Así habla el Señor a estos huesos: Yo voy a hacer que un espíritu penetre en ustedes, y vivirán.
Pondré nervios en ustedes, haré crecer carne sobre ustedes, los recubriré de piel, les infundiré un espíritu, y vivirán. Así sabrán que yo soy el Señor ".
Yo profeticé como se me había ordenado, y mientras profetizaba, se produjo un temblor, y los huesos se juntaron unos con otros.
Al mirar, vi que los huesos se cubrían de nervios, que brotaba la carne y se recubrían de piel, pero no había espíritu en ellos.

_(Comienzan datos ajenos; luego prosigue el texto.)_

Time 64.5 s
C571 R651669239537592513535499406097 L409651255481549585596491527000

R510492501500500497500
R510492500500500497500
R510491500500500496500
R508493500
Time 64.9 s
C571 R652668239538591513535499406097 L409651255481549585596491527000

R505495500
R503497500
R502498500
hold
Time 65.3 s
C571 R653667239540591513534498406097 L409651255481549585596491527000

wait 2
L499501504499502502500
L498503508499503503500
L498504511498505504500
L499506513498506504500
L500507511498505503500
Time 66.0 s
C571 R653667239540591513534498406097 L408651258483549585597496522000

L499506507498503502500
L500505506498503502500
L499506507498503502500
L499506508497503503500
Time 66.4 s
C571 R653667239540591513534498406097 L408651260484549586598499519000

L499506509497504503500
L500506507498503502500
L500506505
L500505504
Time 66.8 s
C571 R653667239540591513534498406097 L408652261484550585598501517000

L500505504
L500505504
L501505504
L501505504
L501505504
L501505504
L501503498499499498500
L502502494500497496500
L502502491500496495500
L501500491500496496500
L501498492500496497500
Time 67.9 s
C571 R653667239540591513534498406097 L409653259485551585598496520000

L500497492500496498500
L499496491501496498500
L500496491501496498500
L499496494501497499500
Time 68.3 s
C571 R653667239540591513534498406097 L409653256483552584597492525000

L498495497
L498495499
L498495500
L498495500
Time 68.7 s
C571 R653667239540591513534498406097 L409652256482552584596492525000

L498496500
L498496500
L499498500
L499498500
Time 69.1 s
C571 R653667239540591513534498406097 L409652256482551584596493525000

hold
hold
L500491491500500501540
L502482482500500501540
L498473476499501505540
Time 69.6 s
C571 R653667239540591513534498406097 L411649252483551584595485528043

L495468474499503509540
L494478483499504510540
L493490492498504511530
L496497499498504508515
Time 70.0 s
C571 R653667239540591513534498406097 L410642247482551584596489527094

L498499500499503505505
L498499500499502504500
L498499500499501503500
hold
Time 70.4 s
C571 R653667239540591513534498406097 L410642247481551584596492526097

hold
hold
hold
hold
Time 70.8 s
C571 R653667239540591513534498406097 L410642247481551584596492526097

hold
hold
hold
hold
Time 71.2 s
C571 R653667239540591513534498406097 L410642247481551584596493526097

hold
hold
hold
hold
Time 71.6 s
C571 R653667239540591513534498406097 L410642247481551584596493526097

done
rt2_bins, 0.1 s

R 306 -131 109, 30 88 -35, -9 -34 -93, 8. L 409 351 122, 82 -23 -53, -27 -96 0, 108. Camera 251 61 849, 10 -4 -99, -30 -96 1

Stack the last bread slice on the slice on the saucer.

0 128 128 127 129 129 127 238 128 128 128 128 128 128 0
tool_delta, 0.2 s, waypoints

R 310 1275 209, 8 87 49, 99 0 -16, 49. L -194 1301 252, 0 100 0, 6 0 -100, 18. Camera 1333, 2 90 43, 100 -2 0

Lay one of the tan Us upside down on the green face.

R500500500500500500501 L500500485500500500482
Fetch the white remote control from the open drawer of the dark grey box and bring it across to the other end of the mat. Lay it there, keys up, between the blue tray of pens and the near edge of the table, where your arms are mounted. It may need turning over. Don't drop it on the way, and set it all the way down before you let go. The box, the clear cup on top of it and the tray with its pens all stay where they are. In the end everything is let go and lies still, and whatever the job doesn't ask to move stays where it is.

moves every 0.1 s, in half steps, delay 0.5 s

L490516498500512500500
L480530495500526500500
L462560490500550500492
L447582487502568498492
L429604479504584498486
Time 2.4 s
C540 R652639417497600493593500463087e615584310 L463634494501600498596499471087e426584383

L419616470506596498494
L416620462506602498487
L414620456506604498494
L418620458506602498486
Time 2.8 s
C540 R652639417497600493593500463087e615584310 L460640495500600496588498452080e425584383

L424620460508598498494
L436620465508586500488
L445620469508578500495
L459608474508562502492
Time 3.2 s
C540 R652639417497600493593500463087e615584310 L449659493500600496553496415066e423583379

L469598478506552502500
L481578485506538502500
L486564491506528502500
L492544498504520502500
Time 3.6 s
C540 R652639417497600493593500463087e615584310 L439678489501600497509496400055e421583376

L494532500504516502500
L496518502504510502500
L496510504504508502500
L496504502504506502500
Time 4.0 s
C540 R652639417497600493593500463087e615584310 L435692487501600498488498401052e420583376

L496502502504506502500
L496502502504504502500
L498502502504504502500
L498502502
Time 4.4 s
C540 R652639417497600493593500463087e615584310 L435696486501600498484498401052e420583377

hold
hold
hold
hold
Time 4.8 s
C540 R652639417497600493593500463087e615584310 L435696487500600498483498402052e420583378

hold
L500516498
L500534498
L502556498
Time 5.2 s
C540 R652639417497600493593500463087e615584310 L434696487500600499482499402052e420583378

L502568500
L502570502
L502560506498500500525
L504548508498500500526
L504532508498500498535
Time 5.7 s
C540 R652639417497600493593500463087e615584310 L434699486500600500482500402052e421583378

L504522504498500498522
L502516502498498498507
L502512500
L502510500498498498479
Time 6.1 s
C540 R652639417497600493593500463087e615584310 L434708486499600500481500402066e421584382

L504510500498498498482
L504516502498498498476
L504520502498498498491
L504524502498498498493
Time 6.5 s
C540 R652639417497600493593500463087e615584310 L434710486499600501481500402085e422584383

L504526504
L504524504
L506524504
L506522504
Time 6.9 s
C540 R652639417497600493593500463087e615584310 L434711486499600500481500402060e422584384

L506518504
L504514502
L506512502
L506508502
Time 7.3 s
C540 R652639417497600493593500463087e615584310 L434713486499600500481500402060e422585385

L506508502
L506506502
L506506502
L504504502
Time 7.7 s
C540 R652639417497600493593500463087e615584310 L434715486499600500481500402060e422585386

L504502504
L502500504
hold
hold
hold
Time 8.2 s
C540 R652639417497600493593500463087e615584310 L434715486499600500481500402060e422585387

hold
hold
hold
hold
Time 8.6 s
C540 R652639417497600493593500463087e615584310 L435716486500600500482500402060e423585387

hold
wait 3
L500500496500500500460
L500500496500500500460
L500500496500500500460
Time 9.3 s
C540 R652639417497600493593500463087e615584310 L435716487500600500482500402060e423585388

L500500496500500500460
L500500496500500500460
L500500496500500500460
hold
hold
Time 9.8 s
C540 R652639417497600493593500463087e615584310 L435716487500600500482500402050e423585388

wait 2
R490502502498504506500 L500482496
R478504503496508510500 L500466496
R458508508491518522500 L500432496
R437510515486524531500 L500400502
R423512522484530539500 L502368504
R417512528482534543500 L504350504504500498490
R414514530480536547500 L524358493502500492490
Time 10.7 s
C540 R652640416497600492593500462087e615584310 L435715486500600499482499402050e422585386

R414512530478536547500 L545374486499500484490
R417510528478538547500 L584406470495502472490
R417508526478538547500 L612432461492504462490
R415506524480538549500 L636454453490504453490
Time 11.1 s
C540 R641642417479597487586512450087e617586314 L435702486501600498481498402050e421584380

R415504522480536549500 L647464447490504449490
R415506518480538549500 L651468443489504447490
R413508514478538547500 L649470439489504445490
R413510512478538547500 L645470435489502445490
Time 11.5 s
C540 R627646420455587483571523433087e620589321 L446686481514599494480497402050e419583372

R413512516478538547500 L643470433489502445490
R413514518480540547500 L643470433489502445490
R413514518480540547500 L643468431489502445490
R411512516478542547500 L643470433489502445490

Entonces el Señor me dijo: "Convoca proféticamente al espíritu, profetiza, hijo de hombre, Tú dirás al espíritu: Así habla el Señor: Ven, espíritu, ven de los cuatro vientos, y sopla sobre estos muertos para que revivan".
Yo profeticé como él me lo había ordenado, y el espíritu penetró en ellos. Así revivieron y se incorporaron sobre sus pies. Era un ejército inmenso.
Luego el Señor me dijo: Hijo de hombre, estos huesos son toda la casa de Israel. Ellos dicen: "Se han secado nuestros huesos y se ha desvanecido nuestro esperanza. ¡Estamos perdidos!".
Por eso, profetiza diciéndoles: Así habla el Señor: Yo voy a abrir las tumbas de ustedes, los haré salir de ellas, y los haré volver, pueblo mío, a la tierra de Israel.
Y cuando abra sus tumbas y los haga salir de ellas, ustedes, mi pueblo, sabrán que yo soy el Señor.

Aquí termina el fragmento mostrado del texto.